The television business in some years can account for the lion's share of a top talent agency's profit. But it is the big movie stars that are key to packaging projects that tantalize the major studios and give emerging talent confidence that plum career opportunities will come their way.

Agencies have increasingly poached clients and agents from one another, but ICM has been unable to replace many of the big names it has lost, such as directors Peter Jackson, Robert Rodriguez, Ed Zwick and Baz Luhrmann and movie stars such as Cameron Diaz, Murphy and Roberts.

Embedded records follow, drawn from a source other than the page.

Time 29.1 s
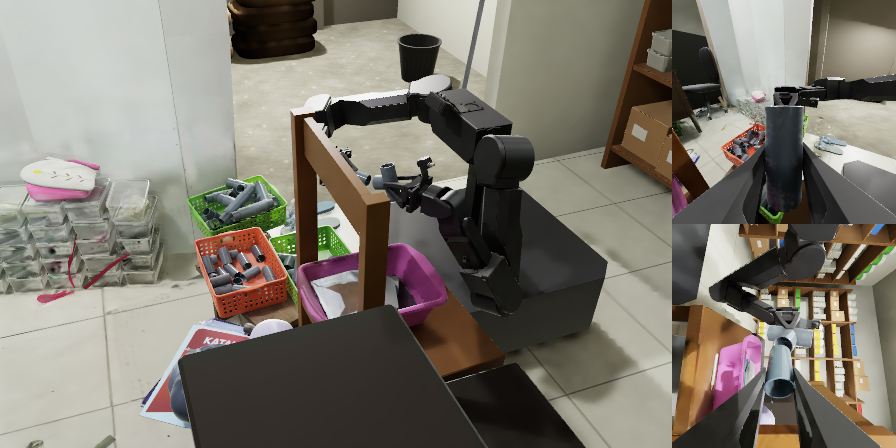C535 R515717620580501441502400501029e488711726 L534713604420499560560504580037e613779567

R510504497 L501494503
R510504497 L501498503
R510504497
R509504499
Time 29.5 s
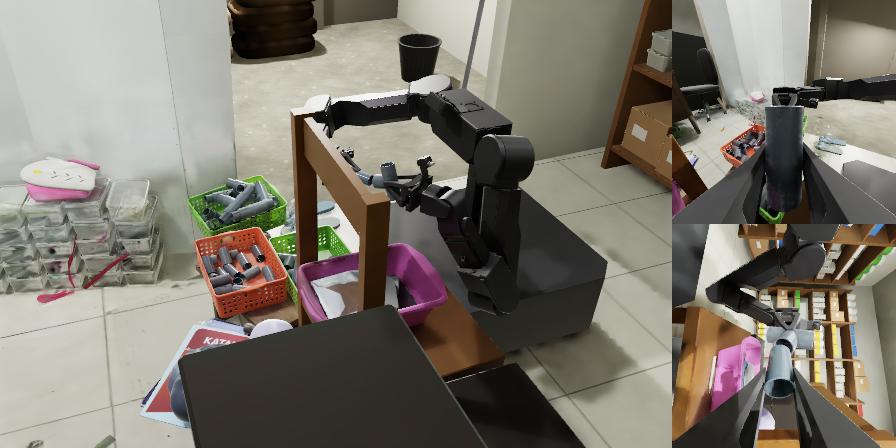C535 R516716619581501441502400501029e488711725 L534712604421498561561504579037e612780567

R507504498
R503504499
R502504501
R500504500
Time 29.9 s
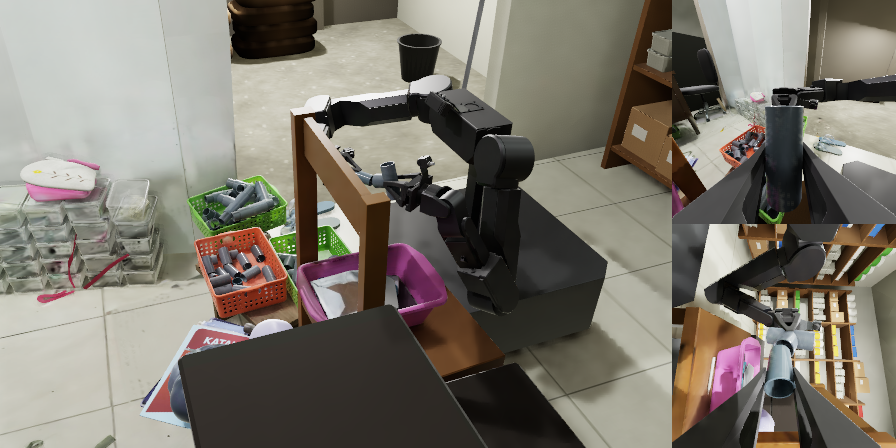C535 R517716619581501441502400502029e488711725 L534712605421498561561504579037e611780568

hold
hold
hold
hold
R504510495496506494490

Silbermann acknowledges that he would like more A-list stars, but he said one of the agency's current priorities is cultivating emerging talent.

Since being tapped by ICM Chairman Jeff Berg a year ago, Silbermann said much of his energies have focused on rebuilding the culture at the agency in an attempt to tear down walls between the notoriously turf-bound departments and to reward younger agents that are its future. Such a structure, he says, is essential at a time when stars such as ICM's Beyonce want careers that transcend a single medium to span television, music, movies and advertising.

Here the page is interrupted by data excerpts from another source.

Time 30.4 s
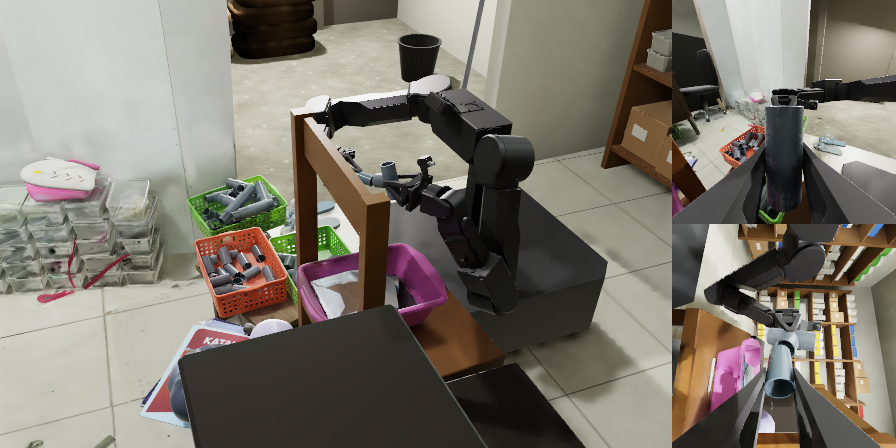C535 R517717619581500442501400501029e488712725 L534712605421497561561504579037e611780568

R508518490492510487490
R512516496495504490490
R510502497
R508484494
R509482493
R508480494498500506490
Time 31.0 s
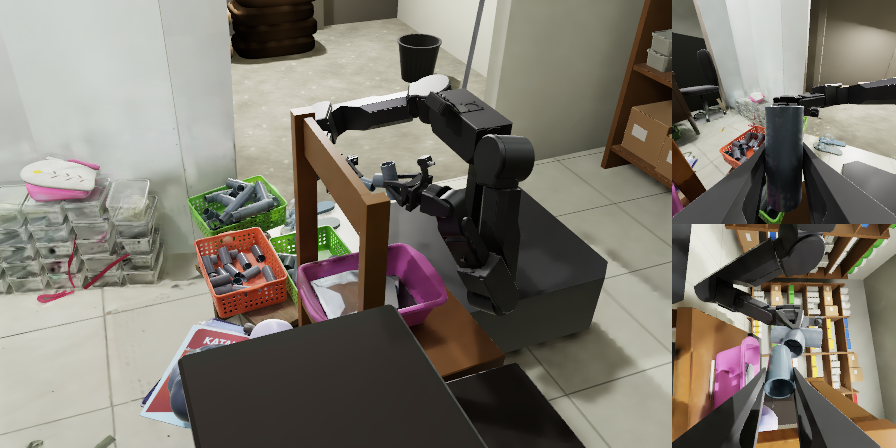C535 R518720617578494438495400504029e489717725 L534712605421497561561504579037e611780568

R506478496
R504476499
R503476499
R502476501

"Change can be tough, but Jeff and I are committed to growing and restructuring the agency for long-term success," Silbermann said. "The moves that we've implemented over the past year have improved ICM's culture and empowered our next generation of leaders."

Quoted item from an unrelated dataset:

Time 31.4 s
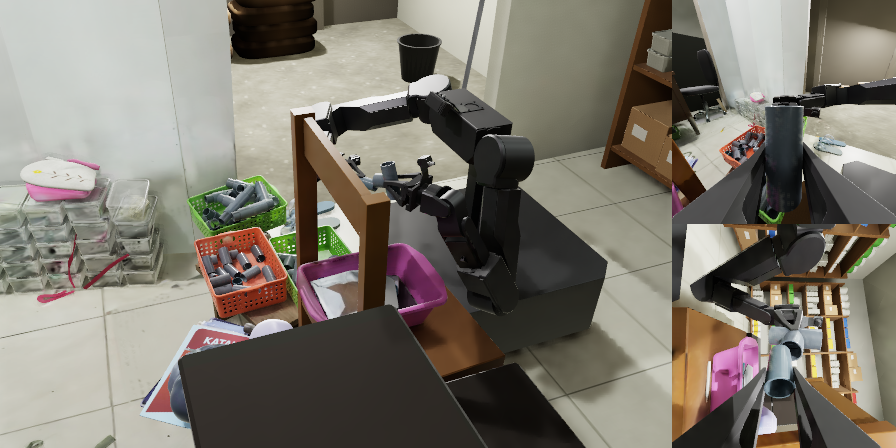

Silbermann is trying to replicate a team approach he helped establish at Broder Webb Chervin Silbermann, a boutique talent agency specializing in television that ICM acquired a year ago.

"The problem he is having right now is that he has come into an atmosphere at ICM where it's less the whole than the sum of its parts," said movie producer Mark Johnson, who is a fan of Silbermann and has worked on television projects with him. "I hear from enough people that the agents are not into sharing their clients. Chris is completely a team player."

The ICM culture was fashioned in large part by Berg, 60, who has led the agency since 1985.

Since the acquisition of Broder, Berg has been publicly circumspect about his own plans amid speculation that he would leave ICM in the near future. In 2005, Berg sold controlling interest in the Hollywood talent agency to a private equity group led by Suhail Rizvi and Merrill Lynch, which together own more than 70% of ICM.

The largest individual shareholder, Berg has privately told people that he plans to stick around. It will take several years for Silbermann to learn the movie, literary and music sides of the business. At the moment, Berg is trying to shore up the movie department either by bringing in an agent with big clients or by making an acquisition, according to people close to the agency.

Berg declined to comment.

Silbermann's attempts to foster a culture of teamwork seems to contradict what some industry insiders see as a lack of good sportsmanship shown recently by ICM to some of its highest-profile agents.

Limato, 71, who had been at ICM for more than 30 years, found out last month that he was being stripped of his title as co-president when his assistant read the news to him from an internal e-mail announcing the personnel change sent by Berg.